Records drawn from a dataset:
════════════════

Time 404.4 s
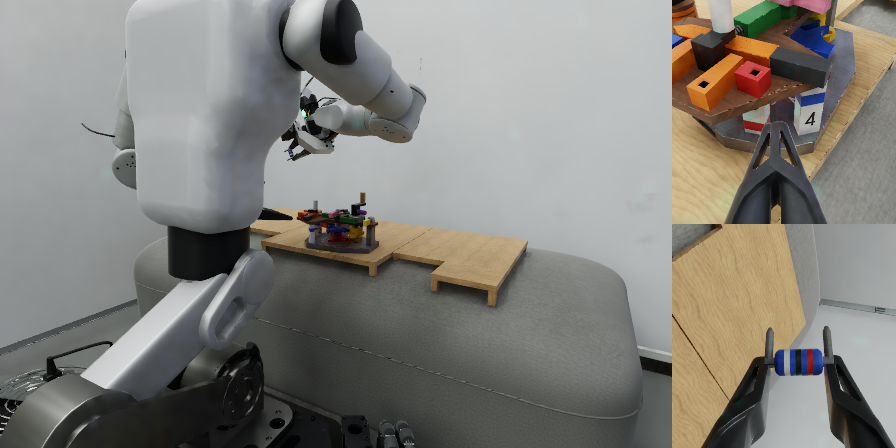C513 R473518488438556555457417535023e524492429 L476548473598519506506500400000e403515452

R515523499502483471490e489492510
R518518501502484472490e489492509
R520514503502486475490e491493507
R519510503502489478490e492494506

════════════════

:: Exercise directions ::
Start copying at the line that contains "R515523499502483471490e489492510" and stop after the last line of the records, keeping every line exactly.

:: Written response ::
R515523499502483471490e489492510
R518518501502484472490e489492509
R520514503502486475490e491493507
R519510503502489478490e492494506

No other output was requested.